First, just waking up and being able to still breathe, see and hear is enough to bring a peaceful smile to my face. I have been given the privilege of another day to enjoy to the best of my ability. I can sit, watch, and listen to the amazing song of the birds, listen to the wind as is blows through the trees, and smell the blooming roses, lavender, and geraniums.
Yes, I may some limitations, but I am still able to do so much. I can share a kind word, a smile and/or a friendly gesture like letting someone go ahead of me in the store. I am also able to use my camera to capture some of the beauty that encompasses me or use my artistic abilities to create something new to share with those around me.
I have also been given the privilege of being able to drive with the use of hand controls. Yes, there are moments where my pain is too high, and driving is out of the question. Yet on most days I am afforded the ability of picking up my grandchildren and having the afternoon to enjoy their company and teaching them.
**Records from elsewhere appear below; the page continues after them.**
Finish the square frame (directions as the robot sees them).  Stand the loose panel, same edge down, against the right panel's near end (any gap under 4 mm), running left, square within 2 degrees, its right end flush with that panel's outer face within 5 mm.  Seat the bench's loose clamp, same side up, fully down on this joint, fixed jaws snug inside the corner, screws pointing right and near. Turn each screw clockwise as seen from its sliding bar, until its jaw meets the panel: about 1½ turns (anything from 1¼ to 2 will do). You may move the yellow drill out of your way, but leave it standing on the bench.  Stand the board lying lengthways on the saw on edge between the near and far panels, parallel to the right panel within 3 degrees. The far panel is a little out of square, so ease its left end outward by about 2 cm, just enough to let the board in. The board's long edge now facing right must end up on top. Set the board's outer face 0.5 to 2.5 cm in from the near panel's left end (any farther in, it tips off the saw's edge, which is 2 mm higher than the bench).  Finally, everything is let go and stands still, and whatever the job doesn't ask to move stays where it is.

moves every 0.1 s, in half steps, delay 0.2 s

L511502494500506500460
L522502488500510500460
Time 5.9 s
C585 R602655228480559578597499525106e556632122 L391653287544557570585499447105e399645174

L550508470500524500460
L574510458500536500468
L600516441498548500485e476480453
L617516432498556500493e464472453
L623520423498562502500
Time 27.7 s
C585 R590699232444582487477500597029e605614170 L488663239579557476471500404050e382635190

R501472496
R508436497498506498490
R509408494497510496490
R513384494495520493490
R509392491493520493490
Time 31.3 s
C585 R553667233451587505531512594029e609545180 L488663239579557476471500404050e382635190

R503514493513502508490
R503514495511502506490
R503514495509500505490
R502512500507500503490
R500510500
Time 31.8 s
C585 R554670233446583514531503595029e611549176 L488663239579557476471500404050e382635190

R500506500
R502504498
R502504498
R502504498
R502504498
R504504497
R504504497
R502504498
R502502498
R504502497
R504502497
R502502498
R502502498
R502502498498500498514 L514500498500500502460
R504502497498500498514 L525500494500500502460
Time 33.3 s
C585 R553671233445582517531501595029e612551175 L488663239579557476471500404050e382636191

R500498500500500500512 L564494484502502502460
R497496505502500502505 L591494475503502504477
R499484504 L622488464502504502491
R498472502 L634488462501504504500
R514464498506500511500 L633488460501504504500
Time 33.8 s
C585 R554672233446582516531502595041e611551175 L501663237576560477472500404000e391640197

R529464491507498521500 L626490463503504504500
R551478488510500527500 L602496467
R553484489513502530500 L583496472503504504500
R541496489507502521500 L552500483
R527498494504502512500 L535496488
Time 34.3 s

Although I can do all these things, without a thankful heart I would allow myself to become bitter, depressed and my pain would take over. Instead, my heart is alive, and I am thankful for so many things in my life. I can slow down and take the time to relish all the blessings that surround me. Even my pain reminds me that I am alive in this life. My injuries strengthened my faith and caused me let God carry me through. Through prayer I can refocus and regain being thankful for the blessings God has bestowed on me. I am nobody special, except in God’s eyes. We are all special in his eyes. So, no matter what we are facing I genuinely believe that we all have a better story to tell.